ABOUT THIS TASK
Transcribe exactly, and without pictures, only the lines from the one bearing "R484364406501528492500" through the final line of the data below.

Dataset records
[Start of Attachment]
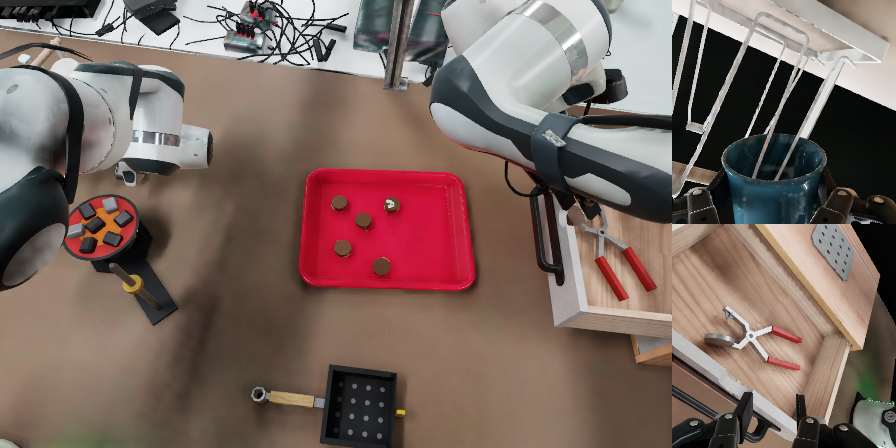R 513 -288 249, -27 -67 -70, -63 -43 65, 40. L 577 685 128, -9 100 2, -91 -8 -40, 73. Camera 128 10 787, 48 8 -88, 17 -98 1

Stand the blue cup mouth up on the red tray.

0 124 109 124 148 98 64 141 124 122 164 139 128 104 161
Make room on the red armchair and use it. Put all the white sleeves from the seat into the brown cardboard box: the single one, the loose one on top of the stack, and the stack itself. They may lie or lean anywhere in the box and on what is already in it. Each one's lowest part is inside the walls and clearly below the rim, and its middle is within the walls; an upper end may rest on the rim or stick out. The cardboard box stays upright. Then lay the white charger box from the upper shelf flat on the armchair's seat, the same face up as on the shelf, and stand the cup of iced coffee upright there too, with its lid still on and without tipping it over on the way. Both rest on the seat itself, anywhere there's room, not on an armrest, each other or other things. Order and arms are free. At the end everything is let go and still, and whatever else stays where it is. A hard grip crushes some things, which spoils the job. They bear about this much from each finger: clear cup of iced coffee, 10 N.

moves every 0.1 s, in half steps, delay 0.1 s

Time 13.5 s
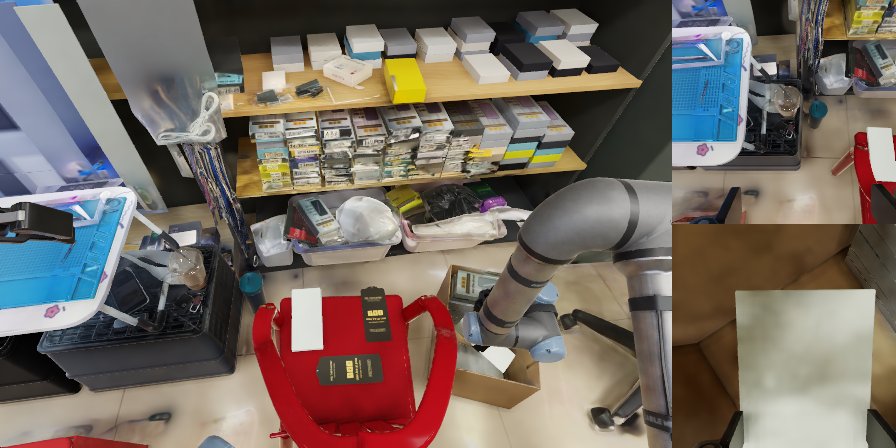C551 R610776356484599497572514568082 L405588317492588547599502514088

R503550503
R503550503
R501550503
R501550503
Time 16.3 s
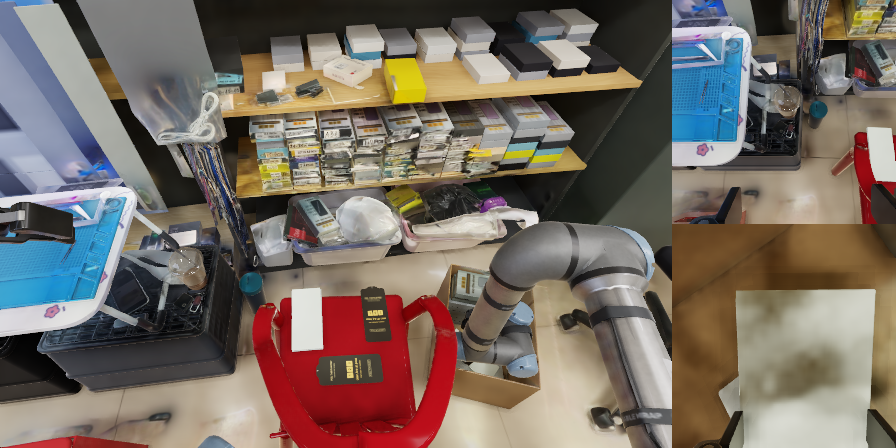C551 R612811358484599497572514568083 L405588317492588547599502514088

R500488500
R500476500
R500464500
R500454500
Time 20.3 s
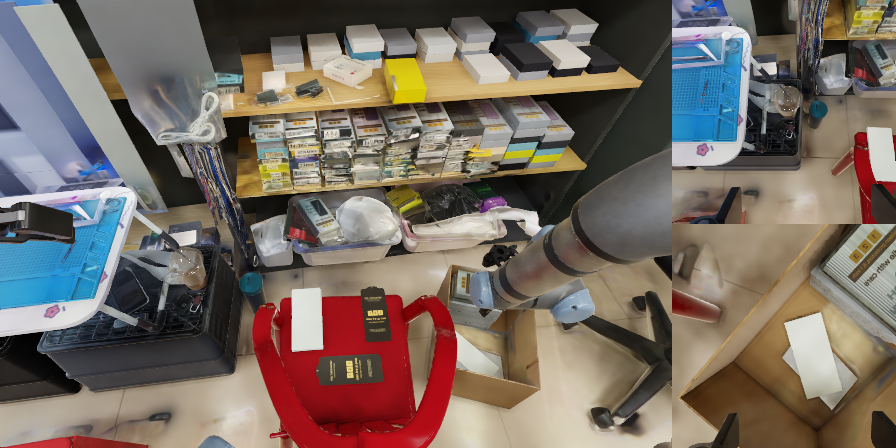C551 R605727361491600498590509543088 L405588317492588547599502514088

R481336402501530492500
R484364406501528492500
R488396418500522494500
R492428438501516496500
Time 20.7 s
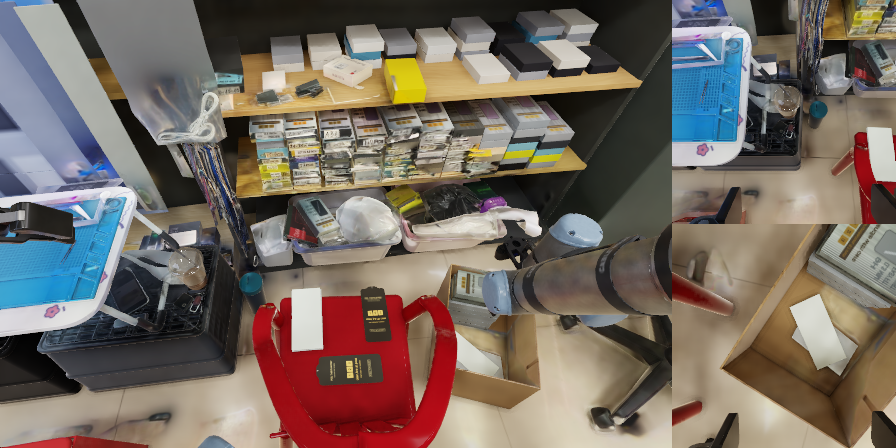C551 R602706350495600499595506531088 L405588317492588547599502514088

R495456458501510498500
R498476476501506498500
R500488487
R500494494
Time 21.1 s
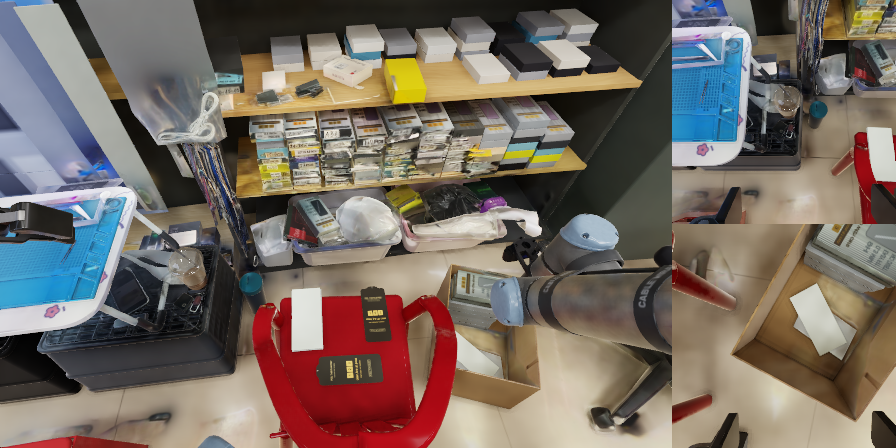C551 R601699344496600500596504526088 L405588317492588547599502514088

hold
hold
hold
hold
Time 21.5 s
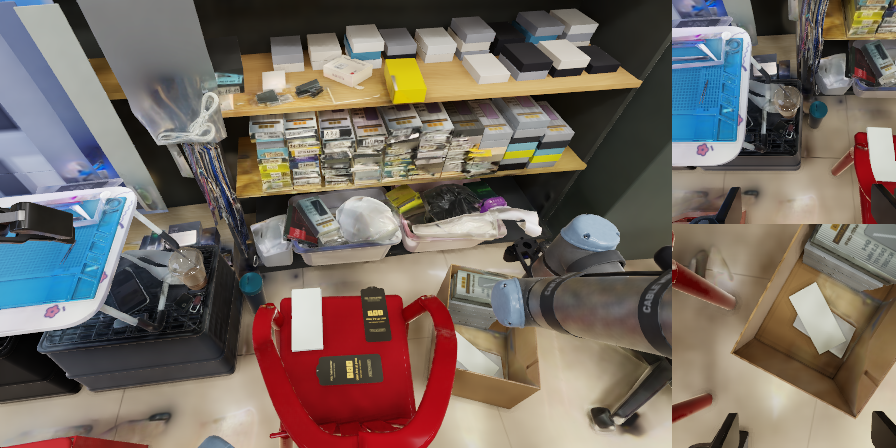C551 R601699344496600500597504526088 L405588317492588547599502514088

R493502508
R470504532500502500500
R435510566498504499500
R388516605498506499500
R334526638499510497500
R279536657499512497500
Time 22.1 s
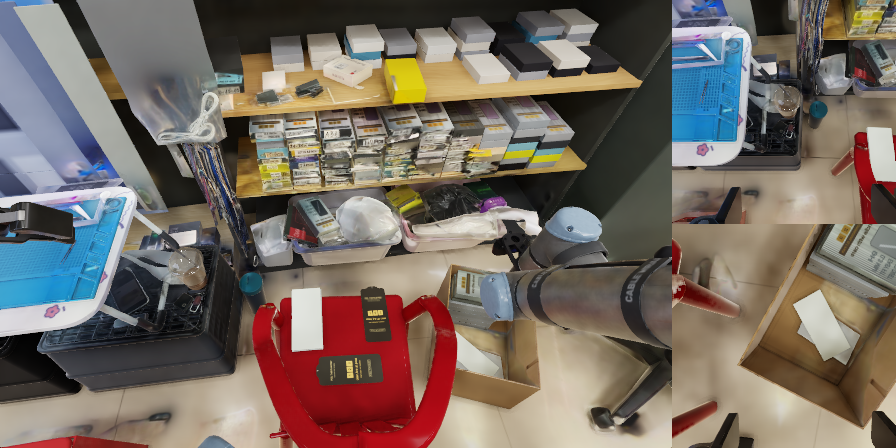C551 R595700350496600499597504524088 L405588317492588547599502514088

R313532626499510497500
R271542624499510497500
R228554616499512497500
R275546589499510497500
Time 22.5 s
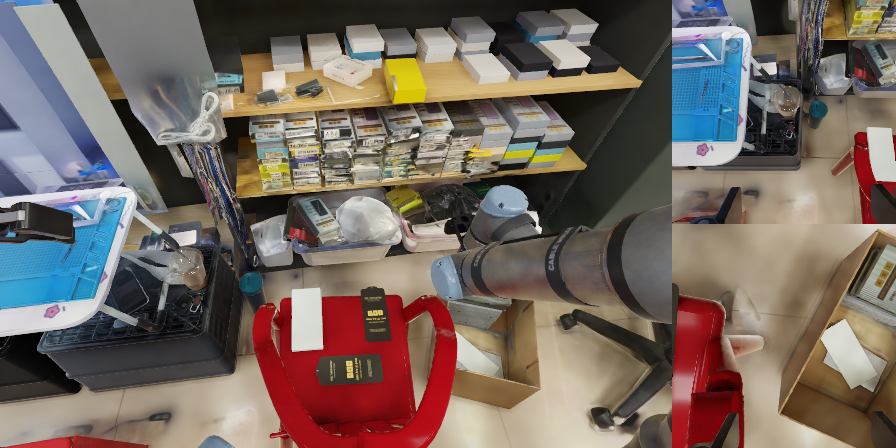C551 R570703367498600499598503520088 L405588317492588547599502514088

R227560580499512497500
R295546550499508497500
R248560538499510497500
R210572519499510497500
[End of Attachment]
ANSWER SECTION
R484364406501528492500
R488396418500522494500
R492428438501516496500
Time 20.7 s
C551 R602706350495600499595506531088 L405588317492588547599502514088

R495456458501510498500
R498476476501506498500
R500488487
R500494494
Time 21.1 s
C551 R601699344496600500596504526088 L405588317492588547599502514088

hold
hold
hold
hold
Time 21.5 s
C551 R601699344496600500597504526088 L405588317492588547599502514088

R493502508
R470504532500502500500
R435510566498504499500
R388516605498506499500
R334526638499510497500
R279536657499512497500
Time 22.1 s
C551 R595700350496600499597504524088 L405588317492588547599502514088

R313532626499510497500
R271542624499510497500
R228554616499512497500
R275546589499510497500
Time 22.5 s
C551 R570703367498600499598503520088 L405588317492588547599502514088

R227560580499512497500
R295546550499508497500
R248560538499510497500
R210572519499510497500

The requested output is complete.